Resposta: Prefiro não falar de um etos brasileiro, já que o uso clássico deste conceito nos remete a uma idéia de um corpo homogêneo de pessoas e idéias que, desta forma, provavelmente nunca existiu. Sobretudo hoje, podemos perceber que parcelas cada vez maiores da população brasileira, impulsionadas, inclusive, pelas atividades dos movimentos negros, não concordariam em ver no branqueamento um valor que une a população brasileira. Parece-me, portanto, mais razoável falar de uma pluralidade de discursos e de identidades, não somente no plano das coletividades, mas também no plano individual. Agora, dito isto, penso, sim, que o branqueamento foi um dos ideários hegemônicos que marcou profundamente a história deste país.

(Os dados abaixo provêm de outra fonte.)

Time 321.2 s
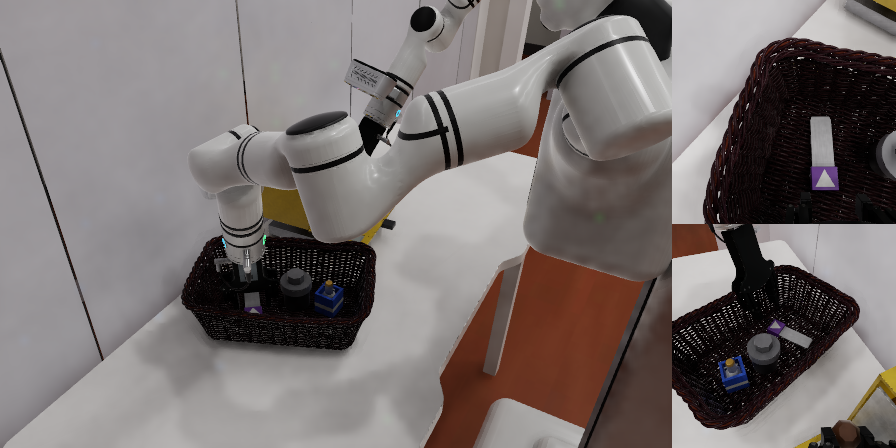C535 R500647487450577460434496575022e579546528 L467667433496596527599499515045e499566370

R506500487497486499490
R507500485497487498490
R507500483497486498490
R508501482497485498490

Se entendermos o branqueamento numa perspectiva antropológica, ou seja, como uma construção simbólica, a idéia de transformar corpos negros em corpos brancos é apenas um aspecto de um ideário muito mais profundo e abrangente. Podemos perceber que a idéia de
transformar "negro" em "branco" já fazia parte de uma atitude moral-religiosa associada à conversão. No contexto colonial brasileiro, os jesuítas incentivariam durante muito tempo o tráfico negreiro como uma empresa de "resgate" de "almas pagãs perdidas". Estabeleceu-se no Brasil um ideário – que se tornaria hegemônico – que fundia, de um lado, "negro" com a condição de escravo, e, de outro lado, associava "branco" aos ideais morais-religiosos elevados, ao status de livre e, – sobretudo – a partir da segunda metade do século XIX, à idéia do progresso. Posteriormente, no final do século XIX, parte da elite brasileira, que estava preocupada com o progresso econômico do país, (re)adaptou este ideário à nova situação para propagar e implementar projetos imigracionistas que trariam milhares de europeus brancos ao Brasil. Este ideário seria (re)articulado uma última vez por meio de uma adaptação local de teses culturalistas (cf. a obra de Freyre) que buscava transpor, de certo modo, o discurso sobre a "mistura feliz" entre raças inferiores e raças superiores para o plano das culturas. Na análise de G. Freire, a "mestiçagem" aparece como uma espécie de "ponte" que aplaina e supera os "desajustes" raciais e culturais entre negros, brancos e índios e, dessa forma, teria viabilizado a formação da "nação/cultura brasileira". Mas, por baixo do enaltecimento da miscigenição, o autor reproduziu recorrentemente o velho ideal branqueador; o que fica claro, por exemplo, quando ele comenta com satisfação e orgulho que, no Brasil, uma mestiça clara, bem vestida e que se comporta como gente fina "pode tornar-se branca para todos os efeitos".
Podemos afirmar que o branqueamento é, certamente, ainda, uma visão bastante disseminada no Brasil. Mas, ao mesmo tempo, podemos perceber outros discursos ganhando força: discursos que se opõem a este ideário discriminatório, que conseguiu apresentar-se durante muito tempo como um discurso integrativo e anti-racista, e que tem dificultado às populações não-brancas serem respeitadas e tratadas, de fato, como iguais.